According to one possible embodiment illustrated in FIG. 5, the channels 51 can be located in a low part of the receiving cavity 12a, the embodiment illustrated in FIGS. 1 and 2 comprising the channels 51 in the high part of the receiving cavity 12. The receiving cavity 12a indeed comprises a high part located at a first end and which opens out into the storage cavity 11a and a low part which is located at a second end, which is obturated and which receives the sacrificial portion 44 once detached from the conductive element 40. The plasma applies a pressure on the walls 200 of the additional cavities 50, thus reinforcing the sealing of the male cone 201 formed by the piston 30 with the female cone 202 formed by the receiving cavity 12a.

Claims

1. A cut-off device comprising: a conductive element and a movable piston, the piston being able to move between a first position in which a current passes in the conductive element and a second position in which the current is cut off, the piston being configured to break the conductive element when moving from the first position to the second position, the piston being positioned in a receiving cavity of a receiving element when said piston is in the second position,

wherein the receiving element further comprises at least one additional cavity separate from the receiving cavity and linked to said receiving cavity by at least one channel, said at least one channel being open when the conductive element is broken by the piston, the at least one channel being obturated by the piston when said piston is in the second position.

2. The device according to claim 1, wherein the device is a pyrotechnic cut-off device comprising a pyrotechnic initiator, the piston being able to move following an actuation of the pyrotechnic initiator between the first position and the second position.

3. The device according to claim 1, wherein the at least one channel is located in line with a breaking point of the conductive element.

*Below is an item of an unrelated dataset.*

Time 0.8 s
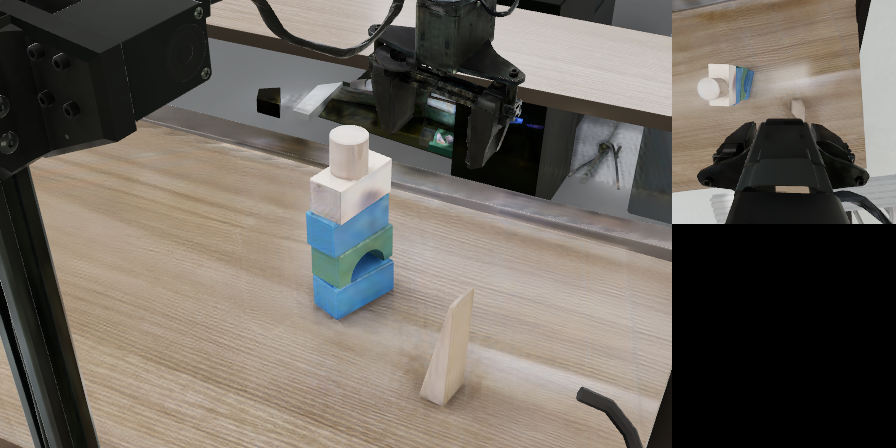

4. The device according to claim 1, wherein the receiving element comprises at least two separate additional cavities each linked to the receiving cavity by at least one channel.

5. The device according to claim 1, wherein the conductive element is configured to be broken by the piston at two breaking points.

6. The device according to claim 1, wherein each additional cavity is linked to the receiving cavity by at least one channel located in line with a breaking point of the conductive element, at least one channel being located in line with each breaking point of the conductive element.

7. The device according to claim 1, wherein the at least one additional cavity comprises a length at least equal to half a length of the receiving cavity.

8. The device according to claim 1, wherein a volume of the at least one additional cavity is greater than or equal to a volume of the receiving cavity.

9. The device according to claim 1, wherein the at least one channel opens out into the receiving cavity on a portion of said receiving cavity having a conical surface of a shape complementary to a portion of the piston.

10. The device according to claim 1, wherein the conductive element is configured to be broken at a breaking point and bent by the piston.

11. A secure electrical installation comprising the cut-off device according to claim 1 and an electric circuit linked to the conductive element of said device.

12. A vehicle comprising the secure electrical installation according to claim 11.